Abstract

In recent years, additive manufacturing (AM) processes, especially the laser-based powder bed fusion of metals (PBF-LB/M), have evolved from rapid prototyping to the production of end-use parts. During fabrication, PBF-LB/M parts experience repeated heating and cooling cycles, leading to residual stresses in the finished parts. In addition, the parts are often exposed to superposed mechanical and thermal loads during operation. Designers and AM engineers use sophisticated software tools like finite element analysis (FEA) to generate topology-optimized parts that are only feasible with AM processes. The success of the FEA depends on factors like the modeling assumptions and the quality of the material model. However, in commercially available FE software, heavily simplified material models are implemented to enable reasonable calculation times. The availability of temperature-dependent material properties is limited to low and medium temperatures and the constitutive relationships are simplified to bilinear elasto-plastic models, which cannot capture nonlinear material responses.

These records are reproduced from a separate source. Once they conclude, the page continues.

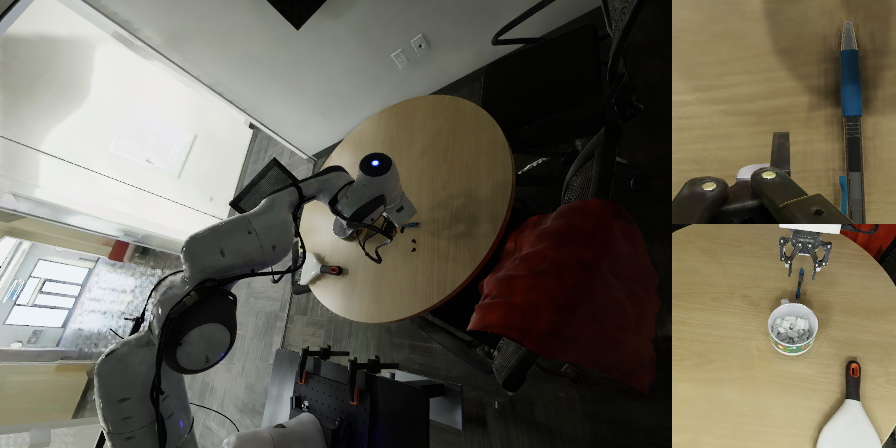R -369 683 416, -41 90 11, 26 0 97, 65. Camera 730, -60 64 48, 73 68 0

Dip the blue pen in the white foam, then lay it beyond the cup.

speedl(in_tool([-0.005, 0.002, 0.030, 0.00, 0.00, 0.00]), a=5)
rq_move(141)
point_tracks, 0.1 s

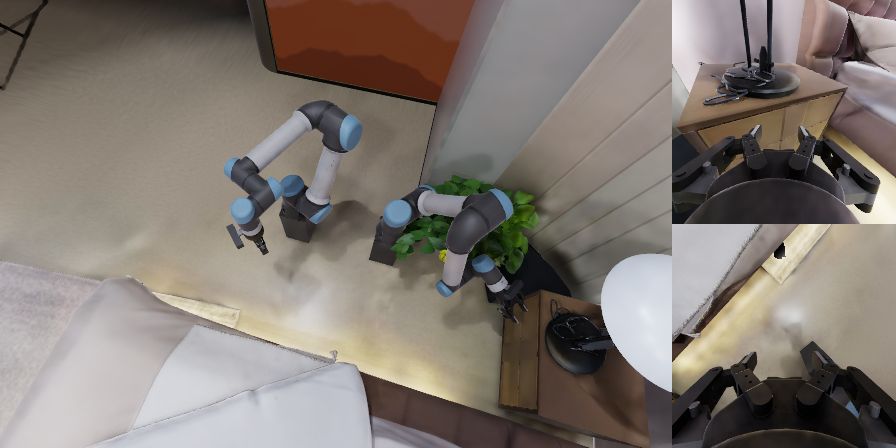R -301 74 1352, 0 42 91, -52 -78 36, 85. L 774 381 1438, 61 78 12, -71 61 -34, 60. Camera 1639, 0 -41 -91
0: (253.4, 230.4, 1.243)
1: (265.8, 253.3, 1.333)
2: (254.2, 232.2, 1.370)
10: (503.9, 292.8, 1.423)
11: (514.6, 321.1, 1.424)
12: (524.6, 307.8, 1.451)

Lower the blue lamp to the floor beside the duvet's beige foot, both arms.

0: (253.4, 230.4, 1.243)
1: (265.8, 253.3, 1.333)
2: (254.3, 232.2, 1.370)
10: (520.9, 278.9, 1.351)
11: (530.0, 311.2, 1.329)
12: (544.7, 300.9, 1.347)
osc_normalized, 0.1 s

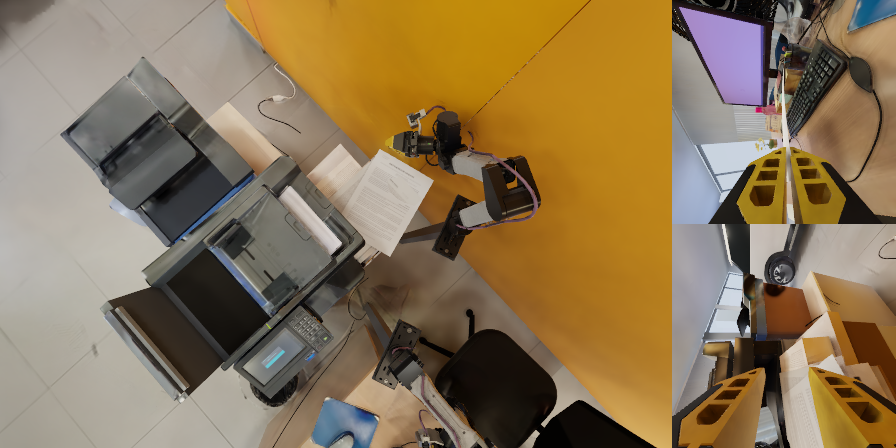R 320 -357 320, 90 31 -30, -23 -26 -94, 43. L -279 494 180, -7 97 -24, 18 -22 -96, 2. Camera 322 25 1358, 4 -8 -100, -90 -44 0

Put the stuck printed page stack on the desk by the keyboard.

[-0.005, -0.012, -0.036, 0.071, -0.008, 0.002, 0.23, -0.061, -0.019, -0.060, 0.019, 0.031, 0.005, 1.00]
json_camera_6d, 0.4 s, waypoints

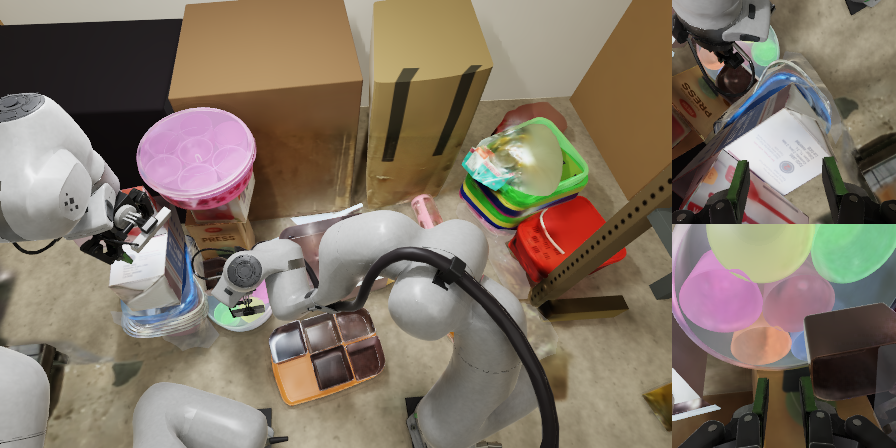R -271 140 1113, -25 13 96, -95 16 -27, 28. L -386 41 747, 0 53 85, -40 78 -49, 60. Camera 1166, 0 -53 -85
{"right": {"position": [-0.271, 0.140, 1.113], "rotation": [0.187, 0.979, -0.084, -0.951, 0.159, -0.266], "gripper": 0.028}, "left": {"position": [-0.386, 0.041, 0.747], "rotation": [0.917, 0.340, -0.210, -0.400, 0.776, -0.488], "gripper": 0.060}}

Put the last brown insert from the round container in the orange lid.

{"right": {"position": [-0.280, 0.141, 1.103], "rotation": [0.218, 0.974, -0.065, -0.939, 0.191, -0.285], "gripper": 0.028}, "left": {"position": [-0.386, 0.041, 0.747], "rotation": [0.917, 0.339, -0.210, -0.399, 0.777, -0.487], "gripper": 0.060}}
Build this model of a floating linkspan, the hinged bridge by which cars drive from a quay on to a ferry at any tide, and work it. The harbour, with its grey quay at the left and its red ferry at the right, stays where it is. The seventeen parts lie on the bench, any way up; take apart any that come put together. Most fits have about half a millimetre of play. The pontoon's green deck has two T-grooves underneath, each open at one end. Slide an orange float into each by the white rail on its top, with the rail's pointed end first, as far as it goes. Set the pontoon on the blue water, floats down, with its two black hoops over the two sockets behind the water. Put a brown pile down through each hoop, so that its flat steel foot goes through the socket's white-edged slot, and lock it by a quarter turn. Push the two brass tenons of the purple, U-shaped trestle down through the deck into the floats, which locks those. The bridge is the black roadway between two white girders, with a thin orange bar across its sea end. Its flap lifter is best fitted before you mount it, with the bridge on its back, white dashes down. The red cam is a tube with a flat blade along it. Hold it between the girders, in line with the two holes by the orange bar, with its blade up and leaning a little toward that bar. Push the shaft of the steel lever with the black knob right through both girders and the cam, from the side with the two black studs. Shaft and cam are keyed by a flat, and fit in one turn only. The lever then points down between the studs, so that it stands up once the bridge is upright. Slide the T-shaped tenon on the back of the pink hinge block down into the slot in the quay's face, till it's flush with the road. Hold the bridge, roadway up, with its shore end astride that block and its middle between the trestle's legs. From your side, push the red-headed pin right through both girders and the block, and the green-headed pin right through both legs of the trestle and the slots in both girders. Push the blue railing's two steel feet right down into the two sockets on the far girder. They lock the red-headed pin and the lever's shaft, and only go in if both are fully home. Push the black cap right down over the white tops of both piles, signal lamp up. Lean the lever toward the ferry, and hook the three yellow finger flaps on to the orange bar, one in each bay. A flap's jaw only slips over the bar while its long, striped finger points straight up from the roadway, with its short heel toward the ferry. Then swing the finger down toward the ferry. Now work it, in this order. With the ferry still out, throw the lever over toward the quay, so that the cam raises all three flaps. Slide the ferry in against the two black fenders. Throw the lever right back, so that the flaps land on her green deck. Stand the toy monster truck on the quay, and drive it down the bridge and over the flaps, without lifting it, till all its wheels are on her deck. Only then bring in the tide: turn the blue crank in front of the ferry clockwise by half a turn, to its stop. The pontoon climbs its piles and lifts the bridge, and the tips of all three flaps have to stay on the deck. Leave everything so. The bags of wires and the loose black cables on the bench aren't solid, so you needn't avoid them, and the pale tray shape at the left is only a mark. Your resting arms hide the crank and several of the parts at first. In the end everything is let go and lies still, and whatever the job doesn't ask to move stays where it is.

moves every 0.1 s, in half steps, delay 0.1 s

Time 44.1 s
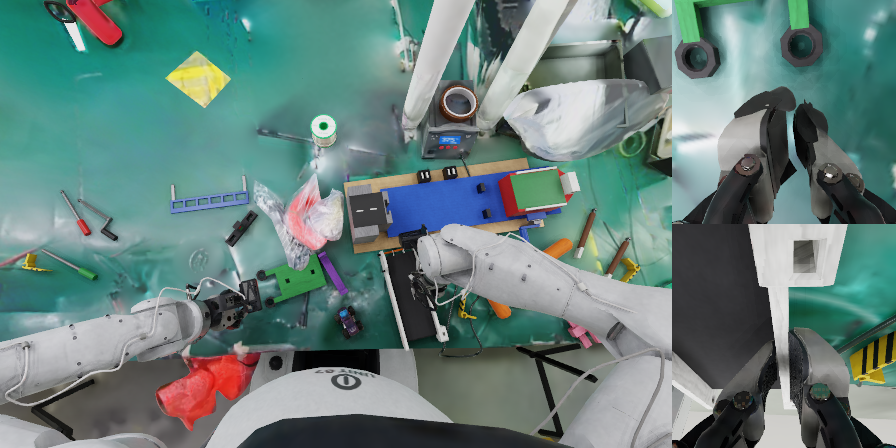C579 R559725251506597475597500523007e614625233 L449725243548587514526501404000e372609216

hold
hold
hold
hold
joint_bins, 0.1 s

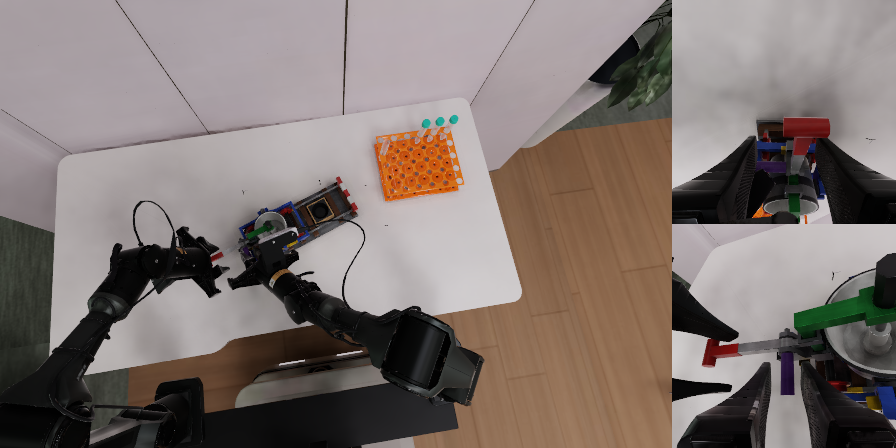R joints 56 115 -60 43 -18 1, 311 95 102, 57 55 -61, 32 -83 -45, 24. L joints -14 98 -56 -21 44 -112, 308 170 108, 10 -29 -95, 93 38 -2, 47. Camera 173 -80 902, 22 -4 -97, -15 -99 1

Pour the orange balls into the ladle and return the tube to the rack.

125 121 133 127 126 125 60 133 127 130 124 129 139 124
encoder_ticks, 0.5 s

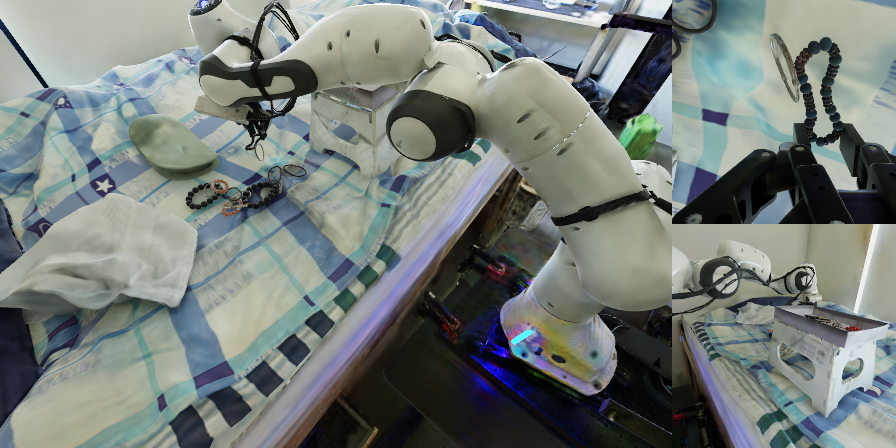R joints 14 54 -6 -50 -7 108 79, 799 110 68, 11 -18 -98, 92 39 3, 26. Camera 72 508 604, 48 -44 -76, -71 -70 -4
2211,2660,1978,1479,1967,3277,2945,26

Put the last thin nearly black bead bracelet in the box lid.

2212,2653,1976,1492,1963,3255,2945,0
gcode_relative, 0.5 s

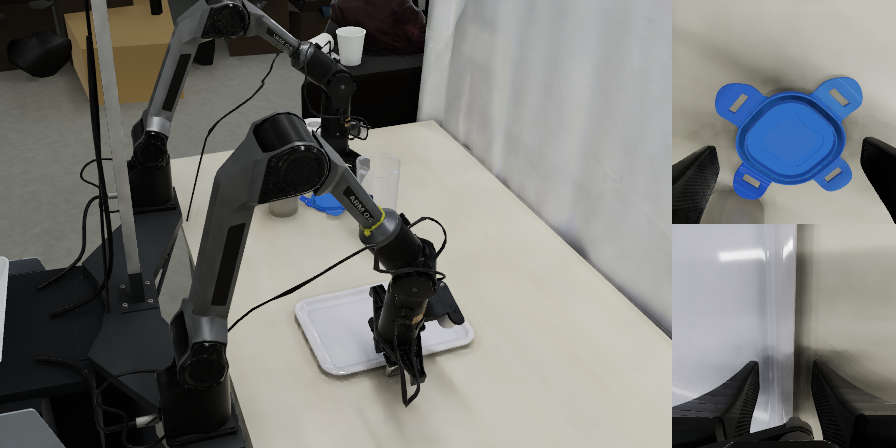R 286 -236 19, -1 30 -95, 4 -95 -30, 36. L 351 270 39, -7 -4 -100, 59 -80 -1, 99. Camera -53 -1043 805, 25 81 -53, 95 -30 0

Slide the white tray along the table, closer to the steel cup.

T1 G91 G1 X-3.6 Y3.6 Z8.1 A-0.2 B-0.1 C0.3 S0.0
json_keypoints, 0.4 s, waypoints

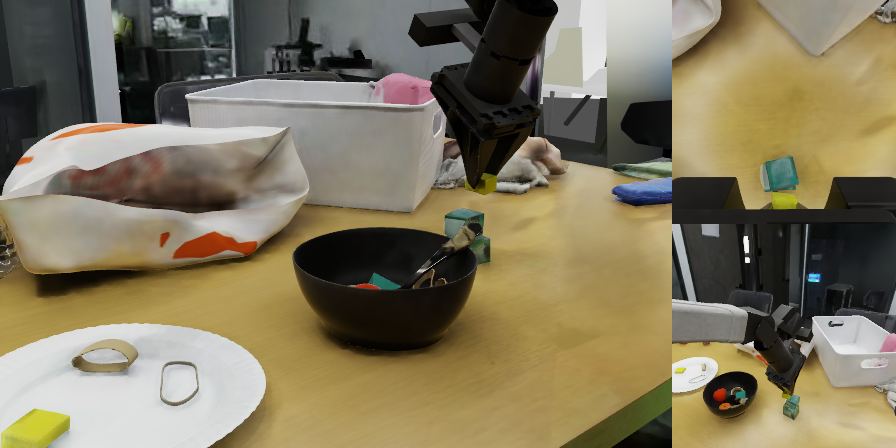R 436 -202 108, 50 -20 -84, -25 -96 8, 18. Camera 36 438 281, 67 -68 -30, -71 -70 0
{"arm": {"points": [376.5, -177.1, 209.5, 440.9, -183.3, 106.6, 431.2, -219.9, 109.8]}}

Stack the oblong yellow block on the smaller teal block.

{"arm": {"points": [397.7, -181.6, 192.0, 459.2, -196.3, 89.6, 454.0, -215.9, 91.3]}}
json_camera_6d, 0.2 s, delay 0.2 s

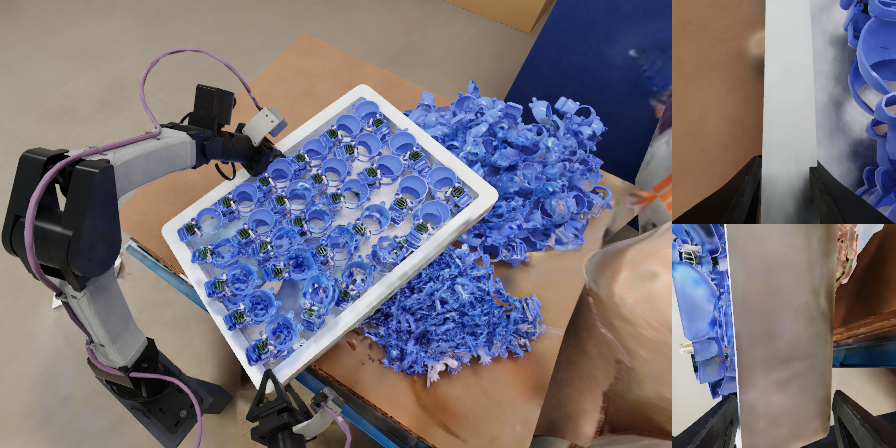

Here, we show that the highly nonlinear behavior of AlSi10Mg observed in uniaxial tensile tests at temperatures up to 440 °C can be excellently described by a Chaboche nonlinear kinematic hardening material model. An FEA verification of the tensile tests matches the linear-elastic region of the stress–strain curves and the strain hardening in the range of the experimental scatter. The ultimate tensile strength, which drops from 470 MPa at room temperature to 15 MPa at 440 °C, can be reproduced in the simulation with errors of 0–4%.